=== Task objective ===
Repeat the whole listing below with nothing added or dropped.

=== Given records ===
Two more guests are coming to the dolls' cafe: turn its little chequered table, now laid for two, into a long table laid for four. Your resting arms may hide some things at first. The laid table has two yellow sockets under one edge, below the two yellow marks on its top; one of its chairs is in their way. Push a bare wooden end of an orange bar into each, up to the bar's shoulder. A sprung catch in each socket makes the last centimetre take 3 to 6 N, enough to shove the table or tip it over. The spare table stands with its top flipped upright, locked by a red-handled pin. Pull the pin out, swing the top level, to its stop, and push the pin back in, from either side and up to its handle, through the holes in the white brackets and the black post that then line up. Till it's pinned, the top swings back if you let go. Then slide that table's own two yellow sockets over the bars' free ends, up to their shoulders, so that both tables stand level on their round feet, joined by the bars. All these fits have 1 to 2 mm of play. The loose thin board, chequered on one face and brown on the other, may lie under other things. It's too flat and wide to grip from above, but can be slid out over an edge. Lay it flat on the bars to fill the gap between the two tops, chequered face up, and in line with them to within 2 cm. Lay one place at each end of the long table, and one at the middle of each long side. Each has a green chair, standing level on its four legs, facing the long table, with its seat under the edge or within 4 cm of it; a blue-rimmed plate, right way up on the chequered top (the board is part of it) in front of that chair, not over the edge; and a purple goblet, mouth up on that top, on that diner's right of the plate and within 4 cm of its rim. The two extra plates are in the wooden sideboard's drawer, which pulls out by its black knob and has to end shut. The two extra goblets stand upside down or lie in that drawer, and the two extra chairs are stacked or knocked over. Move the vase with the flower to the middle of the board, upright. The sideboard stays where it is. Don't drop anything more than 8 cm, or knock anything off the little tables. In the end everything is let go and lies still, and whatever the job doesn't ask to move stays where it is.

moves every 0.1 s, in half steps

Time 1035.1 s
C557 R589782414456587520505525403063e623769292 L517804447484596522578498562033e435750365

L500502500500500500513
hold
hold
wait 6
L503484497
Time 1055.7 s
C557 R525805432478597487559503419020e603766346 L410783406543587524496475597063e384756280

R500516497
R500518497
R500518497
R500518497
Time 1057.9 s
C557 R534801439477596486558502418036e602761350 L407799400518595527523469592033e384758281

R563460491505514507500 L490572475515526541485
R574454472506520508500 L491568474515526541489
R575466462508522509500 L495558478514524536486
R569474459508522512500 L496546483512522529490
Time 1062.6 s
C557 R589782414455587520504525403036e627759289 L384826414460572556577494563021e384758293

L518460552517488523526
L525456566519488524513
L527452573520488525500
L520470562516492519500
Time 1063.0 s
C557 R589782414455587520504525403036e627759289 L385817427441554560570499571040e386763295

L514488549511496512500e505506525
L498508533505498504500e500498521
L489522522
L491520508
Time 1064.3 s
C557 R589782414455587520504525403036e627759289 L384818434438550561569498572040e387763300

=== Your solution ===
Two more guests are coming to the dolls' cafe: turn its little chequered table, now laid for two, into a long table laid for four. Your resting arms may hide some things at first. The laid table has two yellow sockets under one edge, below the two yellow marks on its top; one of its chairs is in their way. Push a bare wooden end of an orange bar into each, up to the bar's shoulder. A sprung catch in each socket makes the last centimetre take 3 to 6 N, enough to shove the table or tip it over. The spare table stands with its top flipped upright, locked by a red-handled pin. Pull the pin out, swing the top level, to its stop, and push the pin back in, from either side and up to its handle, through the holes in the white brackets and the black post that then line up. Till it's pinned, the top swings back if you let go. Then slide that table's own two yellow sockets over the bars' free ends, up to their shoulders, so that both tables stand level on their round feet, joined by the bars. All these fits have 1 to 2 mm of play. The loose thin board, chequered on one face and brown on the other, may lie under other things. It's too flat and wide to grip from above, but can be slid out over an edge. Lay it flat on the bars to fill the gap between the two tops, chequered face up, and in line with them to within 2 cm. Lay one place at each end of the long table, and one at the middle of each long side. Each has a green chair, standing level on its four legs, facing the long table, with its seat under the edge or within 4 cm of it; a blue-rimmed plate, right way up on the chequered top (the board is part of it) in front of that chair, not over the edge; and a purple goblet, mouth up on that top, on that diner's right of the plate and within 4 cm of its rim. The two extra plates are in the wooden sideboard's drawer, which pulls out by its black knob and has to end shut. The two extra goblets stand upside down or lie in that drawer, and the two extra chairs are stacked or knocked over. Move the vase with the flower to the middle of the board, upright. The sideboard stays where it is. Don't drop anything more than 8 cm, or knock anything off the little tables. In the end everything is let go and lies still, and whatever the job doesn't ask to move stays where it is.

moves every 0.1 s, in half steps

Time 1035.1 s
C557 R589782414456587520505525403063e623769292 L517804447484596522578498562033e435750365

L500502500500500500513
hold
hold
wait 6
L503484497
Time 1055.7 s
C557 R525805432478597487559503419020e603766346 L410783406543587524496475597063e384756280

R500516497
R500518497
R500518497
R500518497
Time 1057.9 s
C557 R534801439477596486558502418036e602761350 L407799400518595527523469592033e384758281

R563460491505514507500 L490572475515526541485
R574454472506520508500 L491568474515526541489
R575466462508522509500 L495558478514524536486
R569474459508522512500 L496546483512522529490
Time 1062.6 s
C557 R589782414455587520504525403036e627759289 L384826414460572556577494563021e384758293

L518460552517488523526
L525456566519488524513
L527452573520488525500
L520470562516492519500
Time 1063.0 s
C557 R589782414455587520504525403036e627759289 L385817427441554560570499571040e386763295

L514488549511496512500e505506525
L498508533505498504500e500498521
L489522522
L491520508
Time 1064.3 s
C557 R589782414455587520504525403036e627759289 L384818434438550561569498572040e387763300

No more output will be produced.